IRX4204 attenuates LPS-induced pro-inflammatory gene expression in primary mouse astrocyte cultures. (A–F) GFAP (A), IL-1β (B), IL-6 (C), iNOS (D), TNF-α (E), and IL-10 (F), gene expression normalized relative to reference gene expression in astrocyte cultures pre-treated with IRX4204 (24 h) at basal conditions or after incubation with LPS (16 h; n = 4–6 wells). IRX4204 produced concentration-dependent attenuation in expression of each of these genes in astrocyte cultures in LPS conditions and increased GFAP expression and IL-6 expression at 10 nM and 100 nM, respectively, in basal conditions (ordinary one-way ANOVA, Šidák’s multiple comparisons test, *P < 0.05, **P < 0.01, ***P < 0.001, ****P < 0.0001, mean ± SEM)
IRX4204 stimulates differentiation in primary rat OPC cultures
To explore the impact of IRX4204 on OPC differentiation, OPCs were isolated from mixed glial cultures and incubated with 0.1, 1, 10, and 100 nM of IRX4204 for either 24 h or 5 days. The fraction of mature oligodendrocytes was assessed by counting cells expressing MBP. After 24 h with IRX4204 (10 nM), the fraction of MBP-immunopositive cells was elevated while the total number of cells remained the same (Fig. 8K and M). Similarly, when OPCs were treated for 5 days, 1 nM of IRX4204 induced an increase in the proportion of mature oligodendrocytes while the overall cell density remained unchanged (Fig. 8L and N).
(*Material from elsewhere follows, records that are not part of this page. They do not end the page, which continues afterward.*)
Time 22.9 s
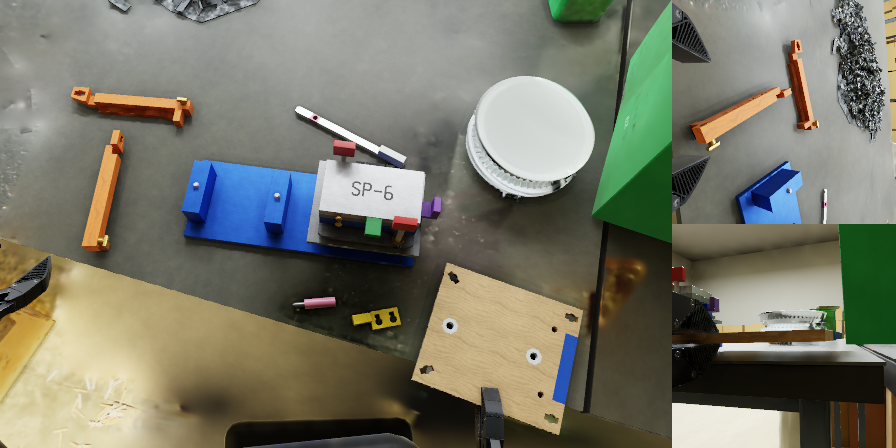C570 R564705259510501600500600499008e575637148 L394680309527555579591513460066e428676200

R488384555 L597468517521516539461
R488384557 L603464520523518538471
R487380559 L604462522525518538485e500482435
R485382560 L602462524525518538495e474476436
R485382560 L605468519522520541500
IRX4204 stimulates differentiation of primary rat OPCs in vitro. (A–J) Representative images of overlain MBP and Hoechst immunofluorescence in OPC cultures. One day following isolation and plating, OPCs were treated with increasing concentrations of IRX4204 for either 24 h (DIV 2; A, C, E, G, I) or 5 days in vitro (DIV 6; B, D, F, H, J). (K–N) Proportion of MBP-positive cells to DAPI-positive cells (K and L) and number of DAPI-positive cells per mm2 (M and N) after 24 h or 5 days of treatment with increasing concentrations of IRX4204. After 24 h treatment, 10 nM of IRX4204 significantly increased the fraction of MBP immunopositive cells, without altering the total number of cells. After 5 days of treatment, the fraction of MBP immunopositive cells increased with IRX4204 treatment, with a statistically significant increase detected for a concentration of 1 nM IRX4204 (n = 14–16 fields/condition; non-parametric Kruskal-Wallis test, Dunn’s multiple comparisons test, *P < 0.05, mean ± SEM; scale bar 50 μm)
Discussion
EAE recapitulates autoimmune-mediated demyelination in MS and has been used successfully to identify immune-based therapeutics that reduce disease relapses. Drug administration in such studies typically occurs before or just after disease onset. However, as is the case for MS, these therapeutics fail to reverse motor deficits and spinal cord injury when administered to mice with established EAE. IRX4204 has been shown to effectively attenuate EAE severity when administered prior to disease onset [16]. Since IRX4204 activates RXRs which are known to promote remyelination [26], we determined whether oral administration of IRX4204 beginning at peak disease improved functional recovery, inflammation, remyelination and axonal integrity in EAE mice. To more accurately assess functional recovery, kinematic gait analysis was employed to obtain highly sensitive and accurate measurements of leg joint movements while mice walked on a treadmill.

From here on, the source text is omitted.